Harry Campbell, an ally of gangster Alvin Karpis, had been living a quiet life in Toledo in early 1936.
He had settled with his wife into an apartment in the 2100 block of Monroe Street, probably living off the proceeds of a train robbery in Garrettsville, Ohio the previous November, which netted Karpis, Campbell and other members of the gang $34,000 in cash and $12,450 in securities.
Campbell was wanted for the kidnapping of Edward George Bremer Jr. in St. Paul in 1934, which was worth $200,000 in ransom money. The FBI had spent much time in the mid-1930s rounding up that peculiar variety of 1930s outlaws, who drove fast cars, traveled with women, and committed sensational crimes.
On May 7, 1936, a plane with FBI director J. Edgar Hoover and other G-men landed in Toledo at 2 a.m. By 5 a.m., armed with sawed-off shotguns, Hoover and his agents had surrounded the apartment building. They took Campbell into custody with little incident.
The FBI’s visit to Toledo came six days after the May 1, 1936 arrest of Karpis in New Orleans. It was likely Karpis revealed Campbell’s hideout.
Neighbors “had not an inkling that there was anything wrong with the couple in Apartment No. 1,” the News-Bee said.
A friend of Campbell’s wife told her story to the News-Bee. She knew them as Bob and Gertrude Miller, called Campbell as a perfect gentleman, and described the couple as “seemingly such a loving pair that nobody ever had a suspicion that ‘Bob Miller,’ as I knew him, was a notorious gangster.”
Campbell/Miller had been keeping interesting company. In the aftermath, as the News-Bee’s next-day coverage detailed, it became known that Lucas County Sheriff James O’Reilly had been one of “Miller’s” friends for at least five months, and drank with him, but had no idea who he was.

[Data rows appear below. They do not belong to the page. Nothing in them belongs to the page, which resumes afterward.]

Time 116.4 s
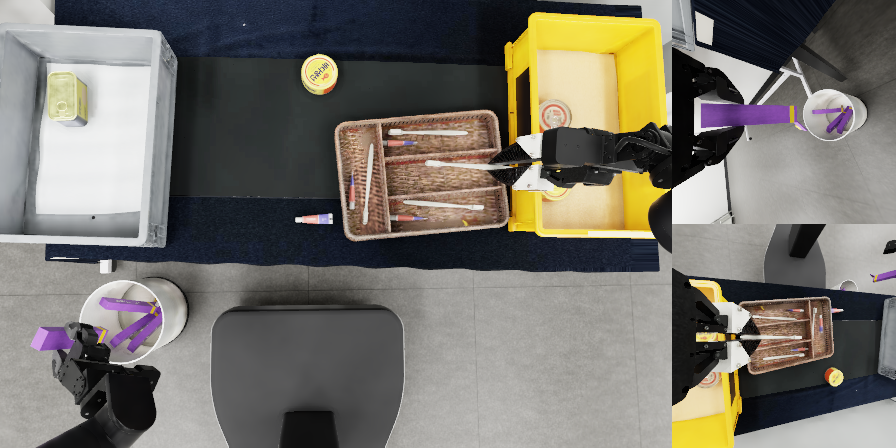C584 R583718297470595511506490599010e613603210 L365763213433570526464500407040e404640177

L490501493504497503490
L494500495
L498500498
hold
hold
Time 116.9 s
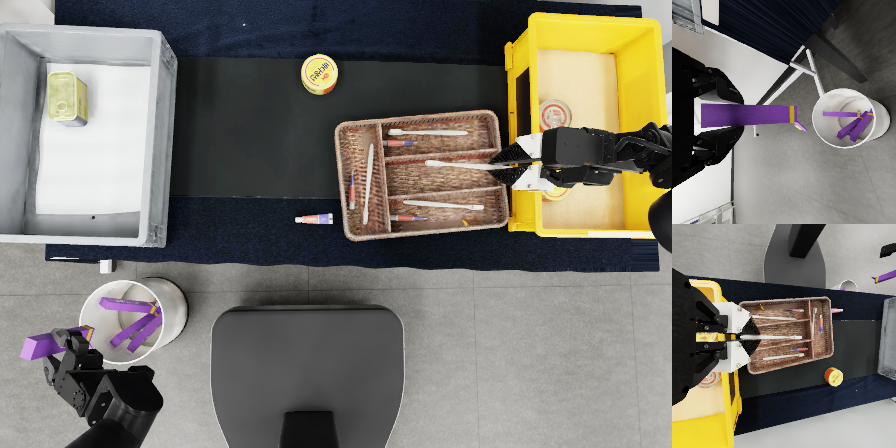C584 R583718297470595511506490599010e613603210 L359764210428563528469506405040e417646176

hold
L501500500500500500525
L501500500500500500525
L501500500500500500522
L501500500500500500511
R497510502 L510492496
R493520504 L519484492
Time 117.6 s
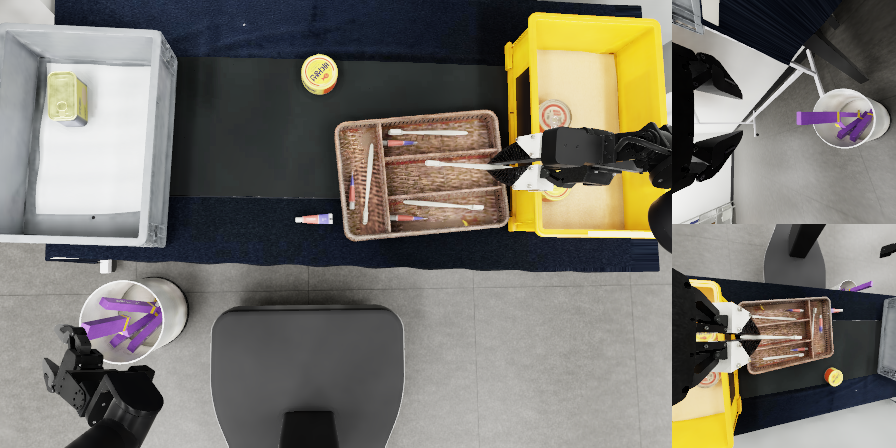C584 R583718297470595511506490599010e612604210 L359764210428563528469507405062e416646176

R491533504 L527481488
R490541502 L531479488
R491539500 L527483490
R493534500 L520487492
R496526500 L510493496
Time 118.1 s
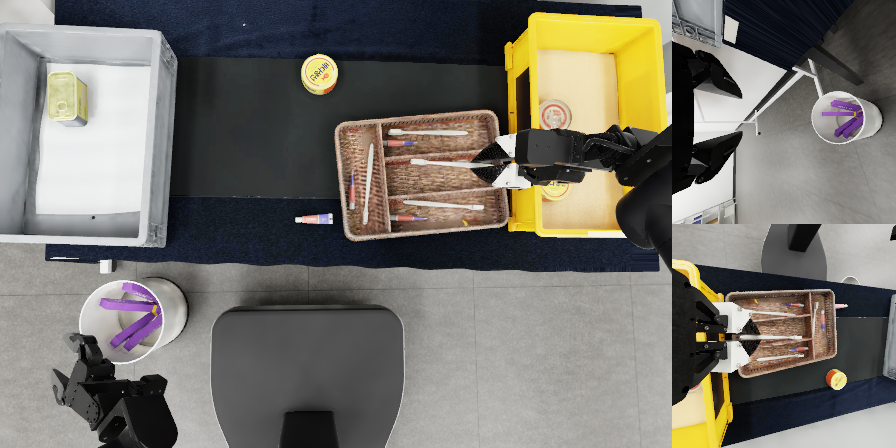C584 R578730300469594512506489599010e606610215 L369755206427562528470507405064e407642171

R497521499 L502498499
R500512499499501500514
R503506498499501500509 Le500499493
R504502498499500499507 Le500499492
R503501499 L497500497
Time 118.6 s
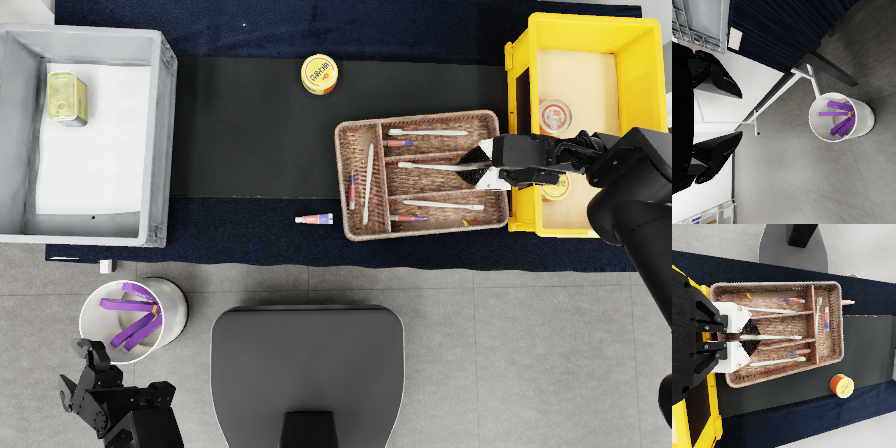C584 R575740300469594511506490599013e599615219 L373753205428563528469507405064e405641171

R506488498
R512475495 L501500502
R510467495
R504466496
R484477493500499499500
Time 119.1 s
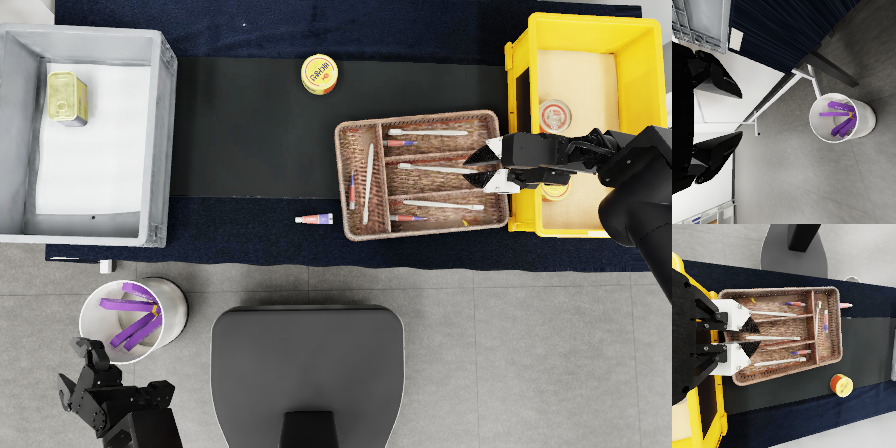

“I can take it,” O’Reilly said of the accusations, while basically confirming them at the same time.
Toledo Police apparently had no inkling of Campbell’s presence in the city either. They did not participate in the raid.
Toledo Police Chief Ray Allen launched an investigation into the matter. A protest about being ignored by the FBI was met with a sharp reply from Hoover: “My statement of the refusal of G-men to co-operate with corrupt police forces was broader than your chief stated in his protest.”
“I am not prepared to say whether the police should or should not have known of Campbell’s presence in Toledo,” City Manager John Edy said. “That Campbell was captured here without the police knowing of his presence is not necessarily a reflection on the Police Department.”
The next day, an interview with Campbell’s wife appeared in the News-Bee.
“I knew nothing about my husband’s past,” she said. “He never mentioned his past. I never knew the names of any of his former associates. I never heard him mention Karpis.”
Asked if she knew Sheriff James O’Reilly, she said:
“I know of him. I have met him.” She paused. “My name is not connected with him,” she continued, then flitted to a new avowal of loyalty to Campbell.
Both the News-Bee and “their opposition” (The Blade, we’re guessing) called for O’Reilly to resign. “The sheriff’s remarkable failure even to suspect Harry Campbell over the period of some months that the two knew each other does seem to set some kind of new record for official stupidity,” an editorial said.
Did O’Reilly resign? No. The first Lucas County Sheriff elected to a four-year term, he served out his term but was defeated for reelection in 1940, and ran again (and lost) in 1944. He died in 1955. So yes – he could take it.
A few days later, the News-Bee also revealed that rank-and-file Toledo Police officers never saw the circular for Campbell.
Campbell, meanwhile, was flown to St. Paul (via Cleveland) to be tried for the Bremer kidnapping. Five days after his capture, he pleaded guilty and received a life sentence.